December 15, 2006
Originally published December 22, 2004
I want to generate some happy thoughts and one popped immediately to mind. This is a true story.
I was 27 years old and just back in Savannah after a trip to North Carolina to play guitar for a while. I made a lot of money on that gig, and I was set up for plenty of work in town, after two weeks of well-deserved time off. I was chasing a very good-looking woman at that juncture in my life, but she wouldn't give me any, so I thought that NOW was the time to step up my courtship a notch or two.
Hell... I had money in my pocket, time on my hands and I was horny as a hoot owl. I called her up and invited her out for a very nice dinner. She accepted.
I knew a good seafood restaurant on River Street and every time I ate there I wondered about their "Seafood Lover's Plate." On the menu it said that the food was for two people who enjoyed seafood, but it was ALSO for "lovers." In italics, the menu stated, "Relax. Enjoy. Sample three hours of candle-lit elegance, with food for lovers, in a river-front atmosphere that you'll never forget."
The price for a dinner for two was $50, which was a LOT OF MONEY back then, but I had it, plus plenty more, so that's where I took her.
Damn! She looked good enough to eat all by herself when I picked her up. The weather was warm and she wore a low-cut, light sun-dress that displayed her ample clevage and hugged her hips just SO, the way that'll make a bulldog break a cow-chain. She wore sandals and her toenails were painted fire-engine (or maybe "candy-apple?") RED.

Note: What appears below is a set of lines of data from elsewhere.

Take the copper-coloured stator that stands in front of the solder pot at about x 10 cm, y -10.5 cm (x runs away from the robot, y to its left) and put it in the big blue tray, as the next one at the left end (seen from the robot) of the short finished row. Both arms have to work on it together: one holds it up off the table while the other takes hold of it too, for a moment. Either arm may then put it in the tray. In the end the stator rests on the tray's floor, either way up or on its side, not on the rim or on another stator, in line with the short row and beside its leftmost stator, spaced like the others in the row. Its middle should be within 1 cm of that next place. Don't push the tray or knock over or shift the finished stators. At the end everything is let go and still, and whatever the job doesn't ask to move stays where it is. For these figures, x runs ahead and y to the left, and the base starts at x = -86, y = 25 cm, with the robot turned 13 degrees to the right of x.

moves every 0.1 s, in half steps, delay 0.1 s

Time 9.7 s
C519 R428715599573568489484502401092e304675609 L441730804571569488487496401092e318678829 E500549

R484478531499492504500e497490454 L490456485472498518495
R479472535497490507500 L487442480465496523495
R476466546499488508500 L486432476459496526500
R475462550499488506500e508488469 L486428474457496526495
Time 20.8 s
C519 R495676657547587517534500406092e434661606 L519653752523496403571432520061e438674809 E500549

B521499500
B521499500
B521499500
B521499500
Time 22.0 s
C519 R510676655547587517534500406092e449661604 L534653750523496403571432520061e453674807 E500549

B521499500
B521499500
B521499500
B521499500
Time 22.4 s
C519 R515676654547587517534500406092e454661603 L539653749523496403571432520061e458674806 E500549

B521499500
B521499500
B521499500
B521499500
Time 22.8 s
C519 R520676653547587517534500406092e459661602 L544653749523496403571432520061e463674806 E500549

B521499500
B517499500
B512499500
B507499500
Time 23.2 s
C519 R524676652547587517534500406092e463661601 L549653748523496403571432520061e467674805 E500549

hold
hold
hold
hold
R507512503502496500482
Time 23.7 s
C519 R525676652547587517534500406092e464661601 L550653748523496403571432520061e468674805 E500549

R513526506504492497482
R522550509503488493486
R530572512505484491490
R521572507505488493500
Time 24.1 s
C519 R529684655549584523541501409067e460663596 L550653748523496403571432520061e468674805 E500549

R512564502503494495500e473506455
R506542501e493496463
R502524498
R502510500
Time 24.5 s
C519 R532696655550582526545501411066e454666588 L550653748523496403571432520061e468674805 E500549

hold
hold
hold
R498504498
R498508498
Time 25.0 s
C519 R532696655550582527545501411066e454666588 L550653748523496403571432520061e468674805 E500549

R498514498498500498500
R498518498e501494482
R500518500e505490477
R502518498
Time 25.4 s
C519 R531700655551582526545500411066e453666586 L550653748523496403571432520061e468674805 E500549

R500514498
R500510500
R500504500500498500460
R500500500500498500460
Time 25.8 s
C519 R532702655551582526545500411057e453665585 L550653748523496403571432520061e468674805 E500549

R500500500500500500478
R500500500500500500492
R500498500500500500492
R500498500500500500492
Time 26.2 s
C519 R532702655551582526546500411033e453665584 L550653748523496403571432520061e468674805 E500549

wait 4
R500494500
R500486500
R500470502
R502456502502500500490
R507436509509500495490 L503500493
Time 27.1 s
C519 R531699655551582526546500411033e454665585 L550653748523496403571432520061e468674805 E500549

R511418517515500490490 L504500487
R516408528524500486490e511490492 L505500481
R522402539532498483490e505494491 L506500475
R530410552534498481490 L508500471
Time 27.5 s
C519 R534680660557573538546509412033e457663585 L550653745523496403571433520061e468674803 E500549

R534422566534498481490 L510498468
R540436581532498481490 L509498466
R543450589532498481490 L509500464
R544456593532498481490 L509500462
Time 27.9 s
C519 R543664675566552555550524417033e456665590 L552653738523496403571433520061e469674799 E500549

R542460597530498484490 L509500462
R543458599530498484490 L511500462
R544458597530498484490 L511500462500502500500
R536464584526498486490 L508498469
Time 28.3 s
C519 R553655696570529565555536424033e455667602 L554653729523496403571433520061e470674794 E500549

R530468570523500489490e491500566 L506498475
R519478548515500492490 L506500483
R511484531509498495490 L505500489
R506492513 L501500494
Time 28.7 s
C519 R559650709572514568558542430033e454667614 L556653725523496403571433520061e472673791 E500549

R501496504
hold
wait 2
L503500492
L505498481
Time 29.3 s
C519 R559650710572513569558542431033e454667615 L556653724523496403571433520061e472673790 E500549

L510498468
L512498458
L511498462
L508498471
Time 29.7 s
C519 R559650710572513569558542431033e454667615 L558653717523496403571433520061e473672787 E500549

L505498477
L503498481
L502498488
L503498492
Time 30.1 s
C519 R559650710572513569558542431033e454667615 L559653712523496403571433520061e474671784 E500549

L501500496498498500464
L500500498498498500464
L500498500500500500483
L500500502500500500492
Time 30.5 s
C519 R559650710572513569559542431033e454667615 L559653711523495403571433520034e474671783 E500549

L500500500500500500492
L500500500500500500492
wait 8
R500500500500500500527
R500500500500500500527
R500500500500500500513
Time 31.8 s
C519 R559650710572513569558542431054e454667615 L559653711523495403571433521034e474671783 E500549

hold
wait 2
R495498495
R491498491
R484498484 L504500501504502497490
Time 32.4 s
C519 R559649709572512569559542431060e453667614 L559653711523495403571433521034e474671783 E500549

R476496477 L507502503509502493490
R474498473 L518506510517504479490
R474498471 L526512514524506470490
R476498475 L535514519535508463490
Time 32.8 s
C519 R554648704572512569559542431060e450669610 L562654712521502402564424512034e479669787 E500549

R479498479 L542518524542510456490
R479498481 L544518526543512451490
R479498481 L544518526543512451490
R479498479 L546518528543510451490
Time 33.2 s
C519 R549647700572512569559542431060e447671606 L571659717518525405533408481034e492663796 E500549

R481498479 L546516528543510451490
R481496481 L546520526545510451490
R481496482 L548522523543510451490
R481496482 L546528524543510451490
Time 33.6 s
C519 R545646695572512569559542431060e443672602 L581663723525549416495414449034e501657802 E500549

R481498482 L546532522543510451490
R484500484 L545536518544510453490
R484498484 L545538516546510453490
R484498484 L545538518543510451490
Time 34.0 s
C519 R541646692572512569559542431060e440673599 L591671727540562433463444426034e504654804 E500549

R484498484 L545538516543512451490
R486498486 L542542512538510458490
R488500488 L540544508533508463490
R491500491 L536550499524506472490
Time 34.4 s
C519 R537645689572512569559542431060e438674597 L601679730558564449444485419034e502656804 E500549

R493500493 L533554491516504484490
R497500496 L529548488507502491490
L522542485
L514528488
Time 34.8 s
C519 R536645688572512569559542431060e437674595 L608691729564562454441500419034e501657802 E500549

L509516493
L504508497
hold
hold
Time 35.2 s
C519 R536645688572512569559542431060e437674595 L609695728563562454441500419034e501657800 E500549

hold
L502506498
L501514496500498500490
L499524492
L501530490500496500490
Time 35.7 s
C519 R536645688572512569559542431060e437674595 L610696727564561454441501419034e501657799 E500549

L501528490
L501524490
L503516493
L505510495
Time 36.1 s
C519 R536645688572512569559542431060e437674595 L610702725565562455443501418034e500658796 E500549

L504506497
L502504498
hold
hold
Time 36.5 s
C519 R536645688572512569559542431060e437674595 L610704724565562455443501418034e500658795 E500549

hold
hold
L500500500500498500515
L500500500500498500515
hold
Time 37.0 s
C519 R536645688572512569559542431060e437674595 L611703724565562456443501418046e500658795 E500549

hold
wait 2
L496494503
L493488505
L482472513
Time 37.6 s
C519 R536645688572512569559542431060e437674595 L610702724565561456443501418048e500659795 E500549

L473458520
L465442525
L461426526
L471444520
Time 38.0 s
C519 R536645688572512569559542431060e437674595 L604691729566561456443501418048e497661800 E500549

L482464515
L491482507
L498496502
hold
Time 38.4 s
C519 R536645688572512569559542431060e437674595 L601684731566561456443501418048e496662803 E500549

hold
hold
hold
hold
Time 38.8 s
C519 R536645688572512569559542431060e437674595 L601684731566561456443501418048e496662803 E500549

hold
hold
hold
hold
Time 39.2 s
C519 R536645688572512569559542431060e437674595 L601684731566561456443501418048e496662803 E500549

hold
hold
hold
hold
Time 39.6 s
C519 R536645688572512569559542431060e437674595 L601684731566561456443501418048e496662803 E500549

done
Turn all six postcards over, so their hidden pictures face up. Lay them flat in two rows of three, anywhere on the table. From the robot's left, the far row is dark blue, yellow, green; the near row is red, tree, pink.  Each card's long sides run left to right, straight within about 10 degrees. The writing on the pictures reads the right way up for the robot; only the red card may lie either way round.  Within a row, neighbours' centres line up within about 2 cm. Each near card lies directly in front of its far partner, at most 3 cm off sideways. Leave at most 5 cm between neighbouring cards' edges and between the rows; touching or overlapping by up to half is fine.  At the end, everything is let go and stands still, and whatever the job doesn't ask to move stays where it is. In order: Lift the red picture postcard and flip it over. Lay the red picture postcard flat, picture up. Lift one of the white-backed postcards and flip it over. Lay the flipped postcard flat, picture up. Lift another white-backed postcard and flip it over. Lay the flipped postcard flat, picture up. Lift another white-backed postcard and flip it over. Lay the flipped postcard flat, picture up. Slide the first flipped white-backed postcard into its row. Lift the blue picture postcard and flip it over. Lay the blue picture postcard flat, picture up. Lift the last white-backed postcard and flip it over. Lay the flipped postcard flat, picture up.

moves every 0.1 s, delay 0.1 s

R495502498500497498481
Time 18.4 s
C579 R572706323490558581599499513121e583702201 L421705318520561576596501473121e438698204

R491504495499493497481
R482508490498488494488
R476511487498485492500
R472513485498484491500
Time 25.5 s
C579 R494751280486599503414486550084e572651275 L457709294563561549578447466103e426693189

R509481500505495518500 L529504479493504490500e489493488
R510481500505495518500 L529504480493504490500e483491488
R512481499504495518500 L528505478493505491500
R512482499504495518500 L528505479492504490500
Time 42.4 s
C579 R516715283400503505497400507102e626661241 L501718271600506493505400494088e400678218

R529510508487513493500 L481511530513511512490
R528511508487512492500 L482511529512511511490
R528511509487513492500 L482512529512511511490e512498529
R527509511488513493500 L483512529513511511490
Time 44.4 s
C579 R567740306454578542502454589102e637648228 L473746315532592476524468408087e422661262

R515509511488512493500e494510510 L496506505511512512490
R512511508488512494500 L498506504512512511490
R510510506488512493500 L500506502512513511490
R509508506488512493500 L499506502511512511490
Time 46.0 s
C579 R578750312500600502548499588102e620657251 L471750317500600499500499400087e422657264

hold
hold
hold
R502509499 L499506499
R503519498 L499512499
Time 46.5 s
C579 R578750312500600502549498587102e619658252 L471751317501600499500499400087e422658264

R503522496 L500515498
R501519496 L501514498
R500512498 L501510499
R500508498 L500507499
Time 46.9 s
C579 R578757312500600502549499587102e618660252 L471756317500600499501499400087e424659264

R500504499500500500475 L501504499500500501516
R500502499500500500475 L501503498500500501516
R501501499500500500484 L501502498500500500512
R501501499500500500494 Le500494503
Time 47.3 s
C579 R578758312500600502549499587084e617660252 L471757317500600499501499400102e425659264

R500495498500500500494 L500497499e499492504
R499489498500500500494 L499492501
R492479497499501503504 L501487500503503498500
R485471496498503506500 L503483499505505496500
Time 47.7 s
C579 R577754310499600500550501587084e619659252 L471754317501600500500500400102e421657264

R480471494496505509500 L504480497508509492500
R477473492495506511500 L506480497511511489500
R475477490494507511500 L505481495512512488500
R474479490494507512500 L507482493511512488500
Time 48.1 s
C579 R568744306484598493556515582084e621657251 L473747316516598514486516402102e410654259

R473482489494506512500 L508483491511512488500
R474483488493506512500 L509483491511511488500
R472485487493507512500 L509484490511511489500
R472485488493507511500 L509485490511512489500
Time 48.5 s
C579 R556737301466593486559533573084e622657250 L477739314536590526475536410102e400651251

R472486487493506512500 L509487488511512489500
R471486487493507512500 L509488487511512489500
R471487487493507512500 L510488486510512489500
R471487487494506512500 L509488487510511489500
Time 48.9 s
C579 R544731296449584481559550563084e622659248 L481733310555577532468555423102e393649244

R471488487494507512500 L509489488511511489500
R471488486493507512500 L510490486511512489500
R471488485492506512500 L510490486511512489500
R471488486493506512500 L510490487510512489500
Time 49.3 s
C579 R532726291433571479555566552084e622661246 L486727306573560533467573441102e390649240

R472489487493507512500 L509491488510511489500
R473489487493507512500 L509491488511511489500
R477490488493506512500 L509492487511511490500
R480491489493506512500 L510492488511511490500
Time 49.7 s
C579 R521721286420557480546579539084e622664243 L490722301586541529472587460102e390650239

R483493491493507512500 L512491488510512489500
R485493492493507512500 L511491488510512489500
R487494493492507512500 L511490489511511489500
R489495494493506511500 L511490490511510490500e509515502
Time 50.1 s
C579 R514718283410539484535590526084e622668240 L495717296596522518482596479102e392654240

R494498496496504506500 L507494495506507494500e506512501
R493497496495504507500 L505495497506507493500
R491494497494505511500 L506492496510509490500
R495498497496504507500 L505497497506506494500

I wanted to paw the ground and snort like a bull when I saw her.
That meal was exquisite. I made reservations ahead of time, so when we arrived at the restaurant, we were whisked off to the Lover's Grotto, or whatever they called the private dining area where they served their "special" customers. I ordered a bottle of wine and the food started coming. HOLY BEJUS!!!
We started with soup, then progressed to an oyster stew that was delicious. Oysters on the half-shell followed. We had some kind of special shrimp appetizer that would make you slap your mama; then, here came escargots. We ate those, too, and ordered another bottle of wine. The food just kept coming.
In between every dish we had enough time to talk and digest and get ready for the next surprise. I discovered that I really LIKED her. Forget the fact that she was the best-looking woman in the place. She was smart, she was funny, she read the same books I did and she ate with gusto. The wine, the food and the candle-light helped, but the truth is... she and I really hit it off.
I forget what all we ate that night, but the entire meal took FOUR HOURS to consume and every bite was delicious. I believe we had another bottle of wine every hour, too. By the time we were done, I wanted to crawl off and take a nap somewhere. I was stuffed.
The waitress came by and asked if we wanted dessert. I didn't, but being the gentleman that I am, I asked my date if she wanted any. "Yes," she replied. "I most assuredly want dessert." The waitress went off to fetch a dessert menu.
I asked, "You've got room for dessert after THAT meal?"
She leaned across the table and stroked my hand. She had that smokey, half-smiling, shining-eyed look that I've seen only a few times in my life. "I don't want anything they have here." she said. "I... want...to...suck...your...COCK!"
Forget that dessert menu. CHECK PLEASE!!!!!
I have no idea what I spent on that meal, but it was worth every cent.
We stayed together for several months, until she took a better job offer in California, which was where her mama lived. We stayed in touch for a couple of years, then just drifted apart. I wonder where she is now?
That was one of the best meals I ever had in my life, and dessert was excellent. THAT'S a pleasant memory.